Kandinsky, Gestalt e a Arteterapia (Parte II)

Por Maria Cristina Resende


Psicologia da Gestalt também é conhecida como Psicologia das Formas, mas não podemos nos confundir ao acreditar que é uma psicologia que preza os formatos, formas é diferente de formatos. Entendemos como formatos os moldes, uma forma que adquiriu um significado e por formas entendemos como a possibilidade de ser qualquer coisa, ou seja, um significante. É assim que Kandinsky expressa sua arte, a partir de formas, de significantes e a Gestalt nos explica como existe uma tendência em traduzirmos essas formas em formatos, ou seja, como nós, seres humanos, tendemos, inata e pelo aprendizado, a organizar essas formas para que elas nos transmitam uma mensagem de melhor conforto para nossa mente consciente, pois é aqui que a Gestalt se se debruça.
Para a Psicologia da Gestalt e, posteriormente, a Gestalt-terapia, a consciência é tudo que temos para analisar, pois é nela onde os fenômenos se apresentam.

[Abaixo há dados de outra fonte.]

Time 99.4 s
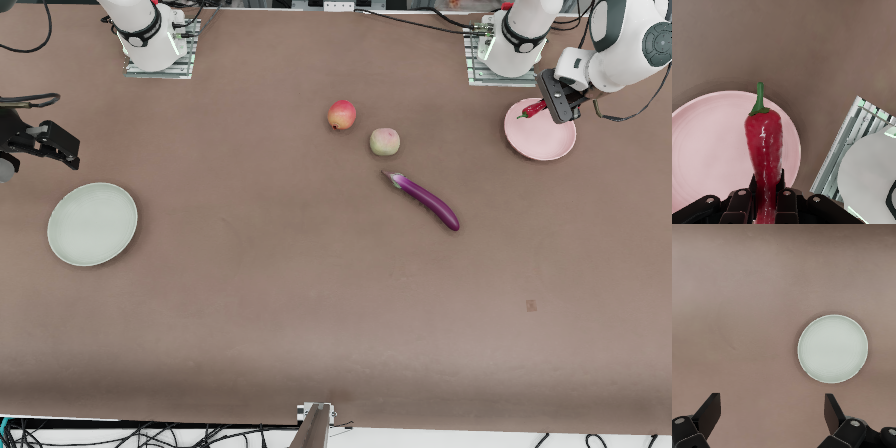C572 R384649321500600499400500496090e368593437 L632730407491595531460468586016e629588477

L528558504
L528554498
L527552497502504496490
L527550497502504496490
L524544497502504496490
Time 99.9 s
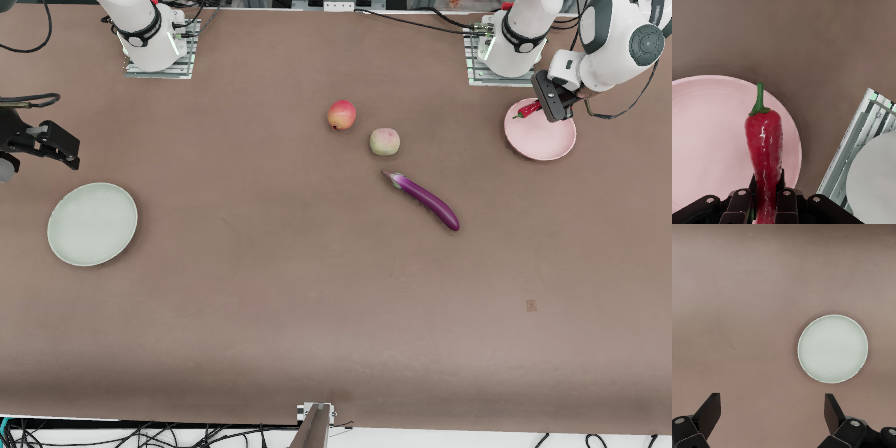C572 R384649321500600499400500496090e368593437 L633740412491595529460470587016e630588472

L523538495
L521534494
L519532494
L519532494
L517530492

Não há a preocupação em buscar uma causa ou uma instancia inconsciente que governe nossas ações. Sua abordagem é fenomenológica, e uma de suas fontes filosóficas é o existencialismo.
Nos estudos da Psicologia da Gestalt nos deparamos com alguns conceitos e algumas leis da percepção, ou seja, o modus operandi de como nossa percepção, a capacidade de receber a sensação e decodifica-la, se organiza para compreender um fenômeno, um estímulo.

Dentre esses conceitos temos o de figura-fundo, ou seja, a figura como aquilo que está no topo na nossa cadeia de hierarquias e o fundo como todo o contexto por trás dela. 


O que você vê nesta imagem? Apenas uma figura?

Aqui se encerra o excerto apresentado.